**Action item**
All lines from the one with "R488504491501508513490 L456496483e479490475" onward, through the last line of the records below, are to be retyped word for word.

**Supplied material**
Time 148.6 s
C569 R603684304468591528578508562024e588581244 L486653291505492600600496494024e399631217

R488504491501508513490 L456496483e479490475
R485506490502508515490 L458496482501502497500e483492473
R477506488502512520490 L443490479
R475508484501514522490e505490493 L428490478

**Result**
R488504491501508513490 L456496483e479490475
R485506490502508515490 L458496482501502497500e483492473
R477506488502512520490 L443490479
R475508484501514522490e505490493 L428490478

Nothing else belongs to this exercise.